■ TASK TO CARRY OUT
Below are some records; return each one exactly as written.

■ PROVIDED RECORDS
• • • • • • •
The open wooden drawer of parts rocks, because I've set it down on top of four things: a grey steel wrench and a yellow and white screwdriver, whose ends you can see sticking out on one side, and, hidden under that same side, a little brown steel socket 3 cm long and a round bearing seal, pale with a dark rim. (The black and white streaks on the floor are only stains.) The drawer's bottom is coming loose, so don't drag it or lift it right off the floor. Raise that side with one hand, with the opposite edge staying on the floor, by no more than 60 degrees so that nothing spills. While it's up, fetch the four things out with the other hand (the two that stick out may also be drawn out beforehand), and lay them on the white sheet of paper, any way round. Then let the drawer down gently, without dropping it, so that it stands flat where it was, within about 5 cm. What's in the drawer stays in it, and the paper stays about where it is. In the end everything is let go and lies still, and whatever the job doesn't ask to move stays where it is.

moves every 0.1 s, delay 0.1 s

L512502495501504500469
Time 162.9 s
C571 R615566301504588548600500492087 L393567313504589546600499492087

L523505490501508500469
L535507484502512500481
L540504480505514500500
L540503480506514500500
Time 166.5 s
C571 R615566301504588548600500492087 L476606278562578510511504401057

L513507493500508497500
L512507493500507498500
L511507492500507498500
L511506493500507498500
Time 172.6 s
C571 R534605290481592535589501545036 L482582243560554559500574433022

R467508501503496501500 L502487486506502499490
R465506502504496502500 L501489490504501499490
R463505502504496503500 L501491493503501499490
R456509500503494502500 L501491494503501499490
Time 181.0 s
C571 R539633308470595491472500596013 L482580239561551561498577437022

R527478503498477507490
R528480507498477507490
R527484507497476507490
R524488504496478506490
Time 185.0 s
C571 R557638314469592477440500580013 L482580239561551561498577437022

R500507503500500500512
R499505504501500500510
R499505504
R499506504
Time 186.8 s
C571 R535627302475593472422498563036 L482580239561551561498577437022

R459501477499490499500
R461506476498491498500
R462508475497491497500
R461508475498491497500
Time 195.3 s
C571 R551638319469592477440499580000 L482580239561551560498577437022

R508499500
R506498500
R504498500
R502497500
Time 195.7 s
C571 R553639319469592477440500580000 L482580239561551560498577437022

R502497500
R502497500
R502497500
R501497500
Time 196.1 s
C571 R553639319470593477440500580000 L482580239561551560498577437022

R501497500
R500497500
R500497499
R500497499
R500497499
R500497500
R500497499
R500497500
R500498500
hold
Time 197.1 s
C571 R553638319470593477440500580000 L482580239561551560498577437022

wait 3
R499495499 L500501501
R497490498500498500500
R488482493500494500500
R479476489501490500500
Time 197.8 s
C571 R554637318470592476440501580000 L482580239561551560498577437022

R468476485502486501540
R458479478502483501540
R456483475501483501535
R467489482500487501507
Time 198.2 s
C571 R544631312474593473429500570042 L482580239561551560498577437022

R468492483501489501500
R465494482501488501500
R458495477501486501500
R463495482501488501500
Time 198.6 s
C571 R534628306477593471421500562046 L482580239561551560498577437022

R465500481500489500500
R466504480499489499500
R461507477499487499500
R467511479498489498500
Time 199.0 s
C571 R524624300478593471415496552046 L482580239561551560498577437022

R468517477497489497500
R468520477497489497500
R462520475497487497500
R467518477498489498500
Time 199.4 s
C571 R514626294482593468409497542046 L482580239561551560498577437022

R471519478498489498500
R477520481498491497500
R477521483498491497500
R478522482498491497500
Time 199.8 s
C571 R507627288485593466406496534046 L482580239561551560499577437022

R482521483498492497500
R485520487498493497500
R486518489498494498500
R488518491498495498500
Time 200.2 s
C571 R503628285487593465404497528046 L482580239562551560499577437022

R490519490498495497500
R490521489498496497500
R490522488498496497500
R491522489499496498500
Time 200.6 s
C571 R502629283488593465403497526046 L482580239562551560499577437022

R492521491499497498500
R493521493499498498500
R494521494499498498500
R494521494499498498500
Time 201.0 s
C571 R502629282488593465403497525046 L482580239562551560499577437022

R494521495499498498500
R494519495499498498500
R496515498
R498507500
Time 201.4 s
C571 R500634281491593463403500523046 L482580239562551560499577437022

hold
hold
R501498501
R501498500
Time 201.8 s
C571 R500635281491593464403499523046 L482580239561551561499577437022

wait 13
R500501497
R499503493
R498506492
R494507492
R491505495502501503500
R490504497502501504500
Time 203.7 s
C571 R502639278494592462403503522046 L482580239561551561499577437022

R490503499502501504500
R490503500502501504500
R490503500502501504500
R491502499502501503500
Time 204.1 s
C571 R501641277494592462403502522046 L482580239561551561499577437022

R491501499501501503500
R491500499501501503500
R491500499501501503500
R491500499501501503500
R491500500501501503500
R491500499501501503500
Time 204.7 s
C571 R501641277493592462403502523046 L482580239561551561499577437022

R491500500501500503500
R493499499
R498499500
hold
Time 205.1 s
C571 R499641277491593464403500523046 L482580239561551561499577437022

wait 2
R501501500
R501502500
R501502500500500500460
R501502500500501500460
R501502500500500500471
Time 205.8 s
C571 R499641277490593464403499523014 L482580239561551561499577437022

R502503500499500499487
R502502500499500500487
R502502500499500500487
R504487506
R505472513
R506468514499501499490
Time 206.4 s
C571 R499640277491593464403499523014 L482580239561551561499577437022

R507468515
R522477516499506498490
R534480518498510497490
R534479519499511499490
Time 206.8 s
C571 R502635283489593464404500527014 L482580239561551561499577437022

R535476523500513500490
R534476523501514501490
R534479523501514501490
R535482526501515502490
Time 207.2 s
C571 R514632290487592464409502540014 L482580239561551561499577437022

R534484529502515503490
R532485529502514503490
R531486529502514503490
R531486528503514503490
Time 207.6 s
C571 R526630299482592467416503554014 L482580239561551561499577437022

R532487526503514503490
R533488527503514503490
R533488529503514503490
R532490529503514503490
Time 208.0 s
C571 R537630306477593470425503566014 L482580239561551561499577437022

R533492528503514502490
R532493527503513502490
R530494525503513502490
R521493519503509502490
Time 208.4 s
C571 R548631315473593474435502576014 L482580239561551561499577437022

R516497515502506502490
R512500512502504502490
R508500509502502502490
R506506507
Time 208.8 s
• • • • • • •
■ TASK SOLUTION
The open wooden drawer of parts rocks, because I've set it down on top of four things: a grey steel wrench and a yellow and white screwdriver, whose ends you can see sticking out on one side, and, hidden under that same side, a little brown steel socket 3 cm long and a round bearing seal, pale with a dark rim. (The black and white streaks on the floor are only stains.) The drawer's bottom is coming loose, so don't drag it or lift it right off the floor. Raise that side with one hand, with the opposite edge staying on the floor, by no more than 60 degrees so that nothing spills. While it's up, fetch the four things out with the other hand (the two that stick out may also be drawn out beforehand), and lay them on the white sheet of paper, any way round. Then let the drawer down gently, without dropping it, so that it stands flat where it was, within about 5 cm. What's in the drawer stays in it, and the paper stays about where it is. In the end everything is let go and lies still, and whatever the job doesn't ask to move stays where it is.

moves every 0.1 s, delay 0.1 s

L512502495501504500469
Time 162.9 s
C571 R615566301504588548600500492087 L393567313504589546600499492087

L523505490501508500469
L535507484502512500481
L540504480505514500500
L540503480506514500500
Time 166.5 s
C571 R615566301504588548600500492087 L476606278562578510511504401057

L513507493500508497500
L512507493500507498500
L511507492500507498500
L511506493500507498500
Time 172.6 s
C571 R534605290481592535589501545036 L482582243560554559500574433022

R467508501503496501500 L502487486506502499490
R465506502504496502500 L501489490504501499490
R463505502504496503500 L501491493503501499490
R456509500503494502500 L501491494503501499490
Time 181.0 s
C571 R539633308470595491472500596013 L482580239561551561498577437022

R527478503498477507490
R528480507498477507490
R527484507497476507490
R524488504496478506490
Time 185.0 s
C571 R557638314469592477440500580013 L482580239561551561498577437022

R500507503500500500512
R499505504501500500510
R499505504
R499506504
Time 186.8 s
C571 R535627302475593472422498563036 L482580239561551561498577437022

R459501477499490499500
R461506476498491498500
R462508475497491497500
R461508475498491497500
Time 195.3 s
C571 R551638319469592477440499580000 L482580239561551560498577437022

R508499500
R506498500
R504498500
R502497500
Time 195.7 s
C571 R553639319469592477440500580000 L482580239561551560498577437022

R502497500
R502497500
R502497500
R501497500
Time 196.1 s
C571 R553639319470593477440500580000 L482580239561551560498577437022

R501497500
R500497500
R500497499
R500497499
R500497499
R500497500
R500497499
R500497500
R500498500
hold
Time 197.1 s
C571 R553638319470593477440500580000 L482580239561551560498577437022

wait 3
R499495499 L500501501
R497490498500498500500
R488482493500494500500
R479476489501490500500
Time 197.8 s
C571 R554637318470592476440501580000 L482580239561551560498577437022

R468476485502486501540
R458479478502483501540
R456483475501483501535
R467489482500487501507
Time 198.2 s
C571 R544631312474593473429500570042 L482580239561551560498577437022

R468492483501489501500
R465494482501488501500
R458495477501486501500
R463495482501488501500
Time 198.6 s
C571 R534628306477593471421500562046 L482580239561551560498577437022

R465500481500489500500
R466504480499489499500
R461507477499487499500
R467511479498489498500
Time 199.0 s
C571 R524624300478593471415496552046 L482580239561551560498577437022

R468517477497489497500
R468520477497489497500
R462520475497487497500
R467518477498489498500
Time 199.4 s
C571 R514626294482593468409497542046 L482580239561551560498577437022

R471519478498489498500
R477520481498491497500
R477521483498491497500
R478522482498491497500
Time 199.8 s
C571 R507627288485593466406496534046 L482580239561551560499577437022

R482521483498492497500
R485520487498493497500
R486518489498494498500
R488518491498495498500
Time 200.2 s
C571 R503628285487593465404497528046 L482580239562551560499577437022

R490519490498495497500
R490521489498496497500
R490522488498496497500
R491522489499496498500
Time 200.6 s
C571 R502629283488593465403497526046 L482580239562551560499577437022

R492521491499497498500
R493521493499498498500
R494521494499498498500
R494521494499498498500
Time 201.0 s
C571 R502629282488593465403497525046 L482580239562551560499577437022

R494521495499498498500
R494519495499498498500
R496515498
R498507500
Time 201.4 s
C571 R500634281491593463403500523046 L482580239562551560499577437022

hold
hold
R501498501
R501498500
Time 201.8 s
C571 R500635281491593464403499523046 L482580239561551561499577437022

wait 13
R500501497
R499503493
R498506492
R494507492
R491505495502501503500
R490504497502501504500
Time 203.7 s
C571 R502639278494592462403503522046 L482580239561551561499577437022

R490503499502501504500
R490503500502501504500
R490503500502501504500
R491502499502501503500
Time 204.1 s
C571 R501641277494592462403502522046 L482580239561551561499577437022

R491501499501501503500
R491500499501501503500
R491500499501501503500
R491500499501501503500
R491500500501501503500
R491500499501501503500
Time 204.7 s
C571 R501641277493592462403502523046 L482580239561551561499577437022

R491500500501500503500
R493499499
R498499500
hold
Time 205.1 s
C571 R499641277491593464403500523046 L482580239561551561499577437022

wait 2
R501501500
R501502500
R501502500500500500460
R501502500500501500460
R501502500500500500471
Time 205.8 s
C571 R499641277490593464403499523014 L482580239561551561499577437022

R502503500499500499487
R502502500499500500487
R502502500499500500487
R504487506
R505472513
R506468514499501499490
Time 206.4 s
C571 R499640277491593464403499523014 L482580239561551561499577437022

R507468515
R522477516499506498490
R534480518498510497490
R534479519499511499490
Time 206.8 s
C571 R502635283489593464404500527014 L482580239561551561499577437022

R535476523500513500490
R534476523501514501490
R534479523501514501490
R535482526501515502490
Time 207.2 s
C571 R514632290487592464409502540014 L482580239561551561499577437022

R534484529502515503490
R532485529502514503490
R531486529502514503490
R531486528503514503490
Time 207.6 s
C571 R526630299482592467416503554014 L482580239561551561499577437022

R532487526503514503490
R533488527503514503490
R533488529503514503490
R532490529503514503490
Time 208.0 s
C571 R537630306477593470425503566014 L482580239561551561499577437022

R533492528503514502490
R532493527503513502490
R530494525503513502490
R521493519503509502490
Time 208.4 s
C571 R548631315473593474435502576014 L482580239561551561499577437022

R516497515502506502490
R512500512502504502490
R508500509502502502490
R506506507
Time 208.8 s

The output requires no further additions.